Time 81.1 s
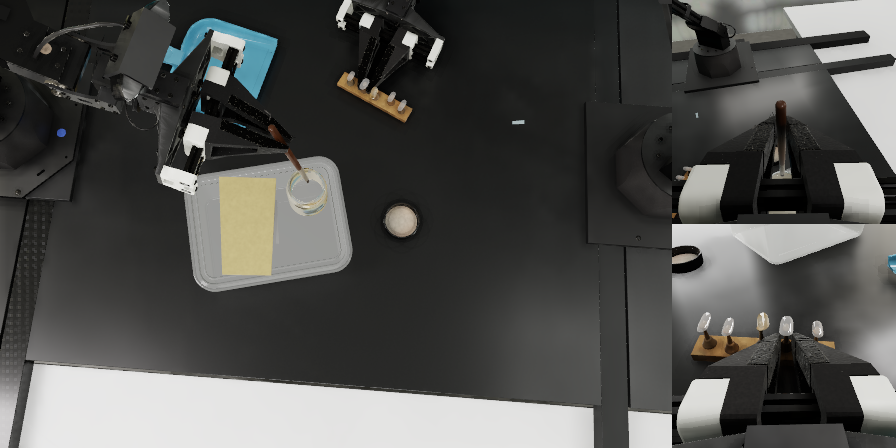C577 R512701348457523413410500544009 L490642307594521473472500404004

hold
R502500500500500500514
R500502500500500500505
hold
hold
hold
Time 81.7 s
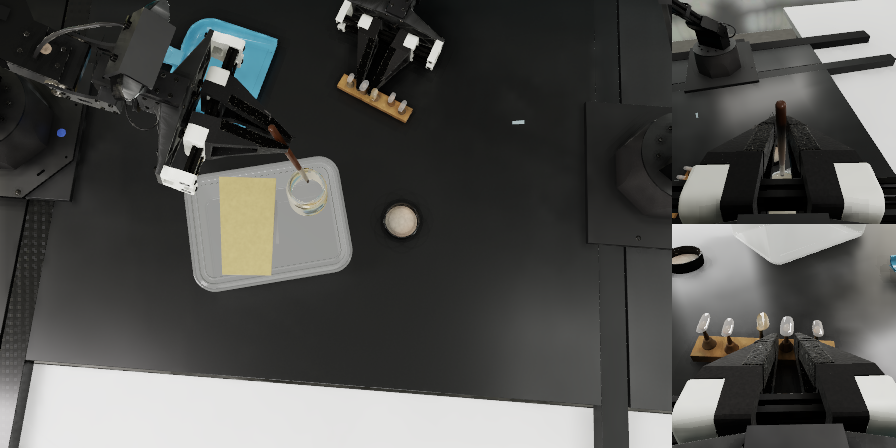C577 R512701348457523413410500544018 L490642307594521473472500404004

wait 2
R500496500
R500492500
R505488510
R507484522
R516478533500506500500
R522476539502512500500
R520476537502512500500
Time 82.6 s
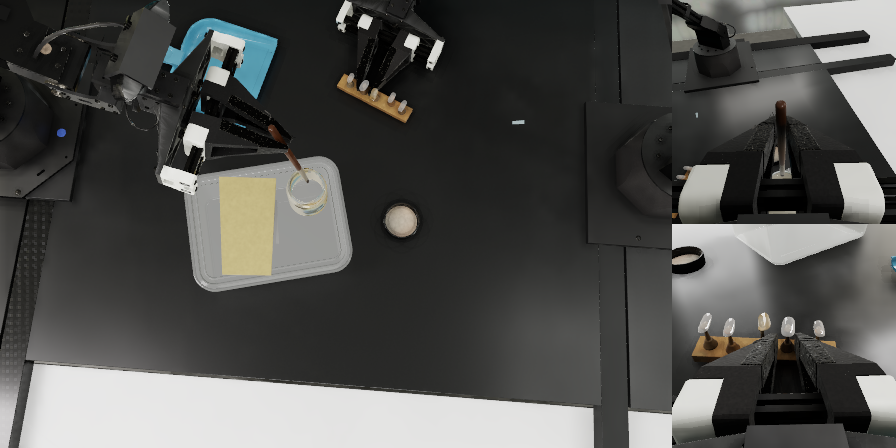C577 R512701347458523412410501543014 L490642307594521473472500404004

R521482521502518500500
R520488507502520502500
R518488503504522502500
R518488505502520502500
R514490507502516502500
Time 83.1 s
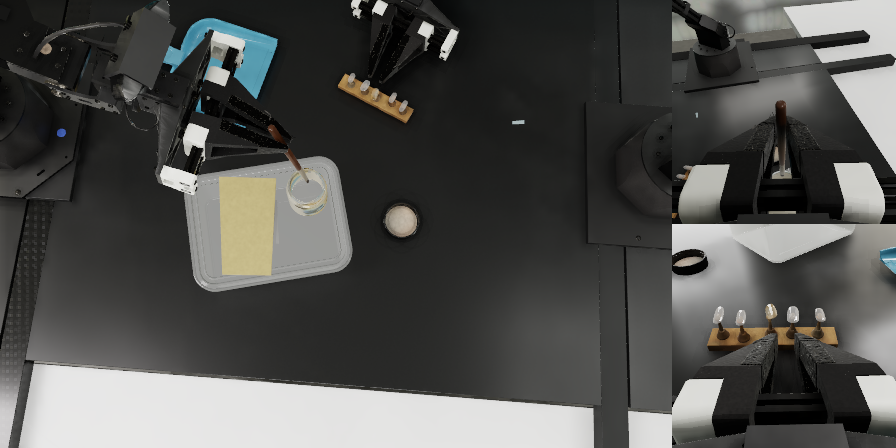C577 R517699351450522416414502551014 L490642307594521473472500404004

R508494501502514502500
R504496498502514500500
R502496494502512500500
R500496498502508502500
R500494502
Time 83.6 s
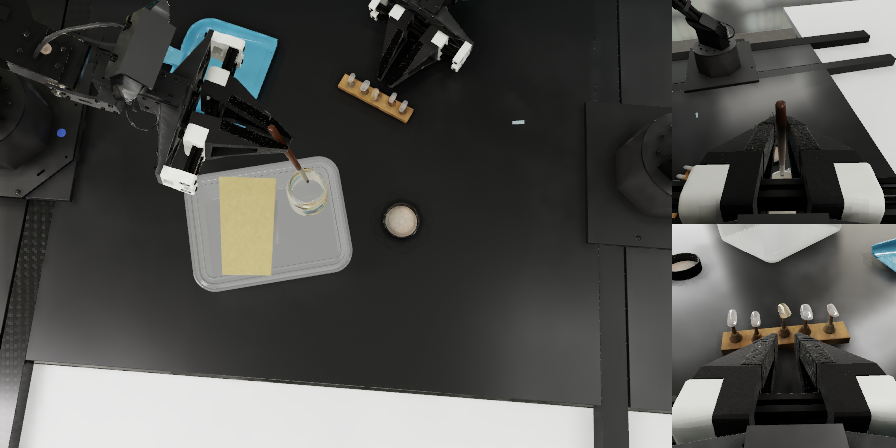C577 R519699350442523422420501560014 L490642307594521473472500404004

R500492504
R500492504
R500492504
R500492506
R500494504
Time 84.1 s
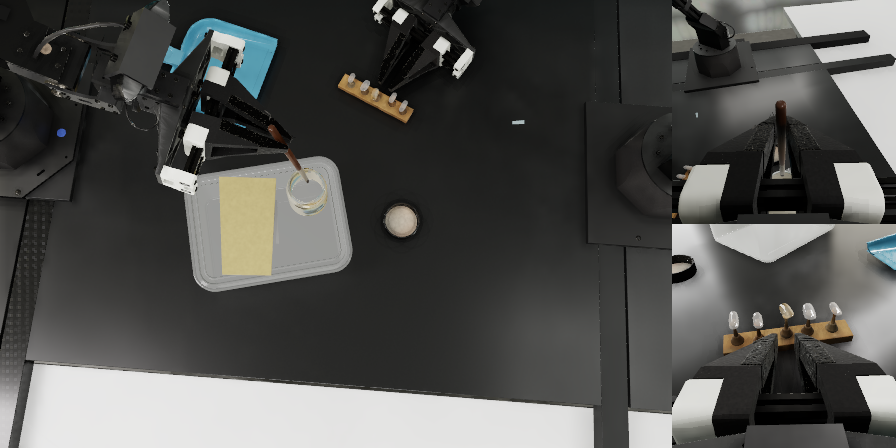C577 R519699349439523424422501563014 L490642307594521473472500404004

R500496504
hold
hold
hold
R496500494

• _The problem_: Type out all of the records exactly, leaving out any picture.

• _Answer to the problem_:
Time 81.1 s
C577 R512701348457523413410500544009 L490642307594521473472500404004

hold
R502500500500500500514
R500502500500500500505
hold
hold
hold
Time 81.7 s
C577 R512701348457523413410500544018 L490642307594521473472500404004

wait 2
R500496500
R500492500
R505488510
R507484522
R516478533500506500500
R522476539502512500500
R520476537502512500500
Time 82.6 s
C577 R512701347458523412410501543014 L490642307594521473472500404004

R521482521502518500500
R520488507502520502500
R518488503504522502500
R518488505502520502500
R514490507502516502500
Time 83.1 s
C577 R517699351450522416414502551014 L490642307594521473472500404004

R508494501502514502500
R504496498502514500500
R502496494502512500500
R500496498502508502500
R500494502
Time 83.6 s
C577 R519699350442523422420501560014 L490642307594521473472500404004

R500492504
R500492504
R500492504
R500492506
R500494504
Time 84.1 s
C577 R519699349439523424422501563014 L490642307594521473472500404004

R500496504
hold
hold
hold
R496500494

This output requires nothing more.